それを何年も続けていたが料理や観光も楽しみたい。いつも朝早くからゴルフをして、ポセイドーンというマッサージパーラーに行って日本料理を食べて終わりだ。今日も同じだった。すっかり日が暮れた帰り道、一緒にやってきた大川さん(仮名)が突然怒りだした。
「なぁ、かもちゃん、タイに来てゴルフして日本食たべて帰るだけでええんか(ポセイドーンは抜けている)」「ごもっとも」「僕はバンコクに詳しいから観光に行こう(彼も長期間のタイ出張の経験がある)「エメラルド寺院がええな」「いきますか」はてお寺は日が暮れたら閉まっているのではないか。

旅の教訓 エメラルド寺院は拝観時間に気をつけよう
エメラルド寺院は正式名をワット・プラ・ケオといいタイで一番格式の高いお寺である。王朝がトンブリー王朝からチャクリー王朝に代わった1782年にラーマ一世によって建立された。近くに王宮がある。エメラルド寺院の由来の仏像はエメラルドではなく翡翠である。14世紀に北部タイかスリランカで作られたらしい。高い所に祀られているので小さくしか見えないが素晴らしい。
神聖な寺院なので色んな規則がある。多くの神像や祈りの場は撮影禁止となっている。お寺は靴を脱がないといけないし肌の露出もいけない。露出が好きな欧米人のためにタイパンツが売られている。これはなかなか履き具合が良くお土産にも良い。外は写真が取れる場所が多くインスタ映えするところばかりだ。
そんな神聖なところへ酔っ払って行こうとするのがそもそも間違っている。拝観できる時間は朝の8時30分から16時30分で、500バーツの拝観料チケットは15時30分で販売終了となる。とっくに閉まっている時間なのに酔いの勢いでタクシーに乗った。ところがタクシーはバンコク名物の渋滞に巻き込まれ全く進まない。

旅の教訓 トゥクトゥクは乗る前に金額交渉が必須
「ここらへんは良く知っているので歩こう」と大川さんは車を降りて歩きだしたが、よく知っている筈の道がわからない。同じ所を何度も行ったり来たりしているうちに一台のトゥクトゥクがやってきた。
「ニホンジン?カンコウスルカ」「ハウ、マッチ」「アトデ、イイヨ」歩き疲れていたので値段の交渉をせずに乗り込んだ。海外では、日が暮れてから知らない街を酔っ払って歩く、呼び込みの店に入る、知らない車に乗ることは決してやっていけない。案の定、運転手が案内する「ユウメイダヨ」の場所は暗いお寺やLEDで飾った案山子のような仏像ばかりだった。これ、なんかオカシイぞ。
そろそろ帰りたい告げると運転手の本性が現れた。400バーツ出せという。やれやれやられたかと思う反面だんだん腹がたってきた。「何が400バーツだ」と怒ると大川さんが「ここまずいのと違う」と言う。その言葉に周りを見回すと真っ暗で何処にいるか全くわからない。運転手の仲間がいるかもしれない。怒るのはちょっとまずいかも。

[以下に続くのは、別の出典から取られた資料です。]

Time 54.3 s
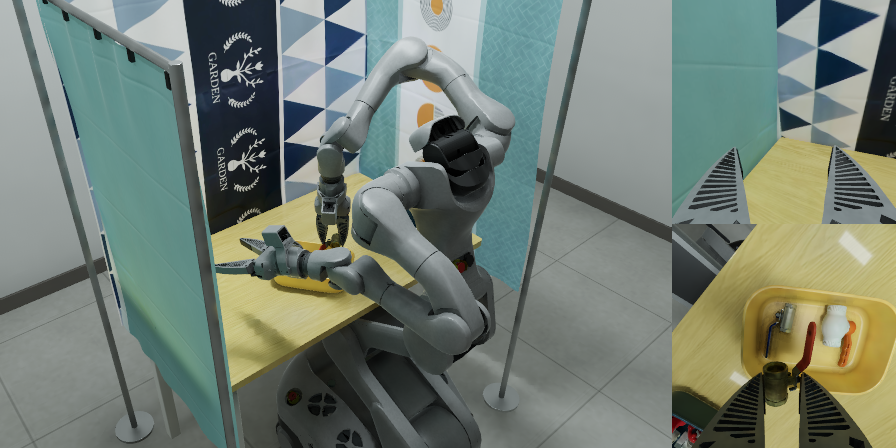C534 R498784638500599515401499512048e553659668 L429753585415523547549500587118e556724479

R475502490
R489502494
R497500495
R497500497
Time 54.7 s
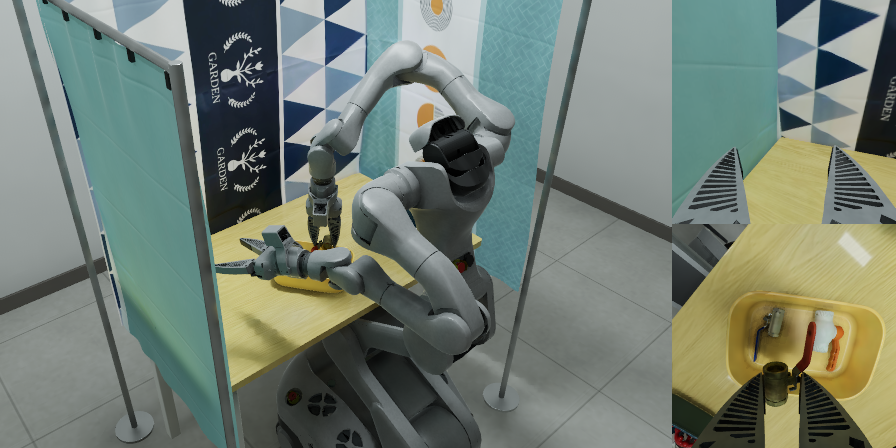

それでも悔しいので「ワンハンドレッド」と値切ると運転手の目が不気味に光る、これはやばいか。運転手が「トゥハンドレッド」と指を二本立てる。ここらが落としどころか、もう一声お願いをやっちゃえである。「オケー、デモ、タニヤンマデオクッテケ」「オケー」緊張感がなくなった。
トゥクトゥクは夜でも昼でも必ず交渉しないといけない。運転手はたいてい400バーツと言ってくる。100バーツあたりで決着するがタクシーに比べると随分高い。旅の楽しみでトゥクトゥクに乗るのは良いが、移動はタクシーを使うほうが安くあがる。
200バーツのトゥクトゥクは快調に夜の街を駈け抜けて行く。後悔は残るが吹き付ける風が気持ち良い。「ニホンジン、ツギドコイク?」「もう、ええわ」漫才である。
エックスサーバー

旅の教訓 交渉上手なゴーゴーバーの女性たち
「Thank you」ぼったくりの運転手は愛想よく去って行った。「何がサンキューだよ」「まったく」と言いながらタニヤの街をうろうろする。ゴーゴーバーは可愛い女の子たちが水着で踊っている。黒いビキニあり白いビキニやチェックもあり百花繚乱である。冷やかすのは楽しいがいい加減疲れてきたので、ビールを飲むために店を決めた。
女の子を指名してトゥクトゥクの話をすると「タカ~イ」と大笑いである。「ソンナノダスナラ、ワタシ二チップチョウダイ」「ノミモノ、イイデスカ」カモになりそうな日本人がのこのこやって来たのでご機嫌である。交渉は阿吽の呼吸で終わる。お店に700バーツ女の子にロングの3500バーツだ。
やれやれ長い一日だったがやっと部屋へ帰れそうだ、そのとき「ご飯食べよう」と大川さんが言い出した。もちろん女の子は大喜びである。まだ頑張るのか、ゴルフの疲れと酒がずしんと効いてくる。はしゃぐ彼女達の声が遠くなった。
食事を終えて更にコンビニ行ってやっと部屋である。もう欲望より疲れが先行している。シャワーでさっぱりしたら後はもうマグロである。お嬢さんは、こいつはもう出がらしだなと思ったか、スマホを取り出し誰かと話している。にっこり笑いながら「隣の大川さんはチップをいくらくれたよ」隣の部屋の女性と話していたのである。
二人は連携プレーでチップの交渉をしている。張り切った肌と弾むような乳房を押し付けながらだから交渉力がある。なんやかやでトゥクトゥクの運転手に出した額を出してしまった。

旅の教訓 ボッタクリに会っても嘆くことはない
日本人はすぐにチップを出すから相場が上がる、だからダメなんだとよく言われる。だが女の子が喜ぶのが楽しいからやめられない。ケチって面白くなく終わるよりもよっぽどましである。400バーツは1400円くらいだから日本のタクシーならやすいくらいだ。
200バーツ(700円)は日本人にとって大したことがない金額でも、タイの人には少なくない額だろう。トゥクトゥクの運転手もゴーゴーバーの女の子もそんなにお金持ちとは思えない。金を持っている人間がそれくらいをボラれても良いではないか。ふとそんな事を思う。
「もう、いいの」チップに満足したのか彼女が優しく囁いてくる。「今日はちょっと疲れたかな」彼女は手を伸ばしてくる「ウソ、ついてる」・・・男は疲れるとしたくなる。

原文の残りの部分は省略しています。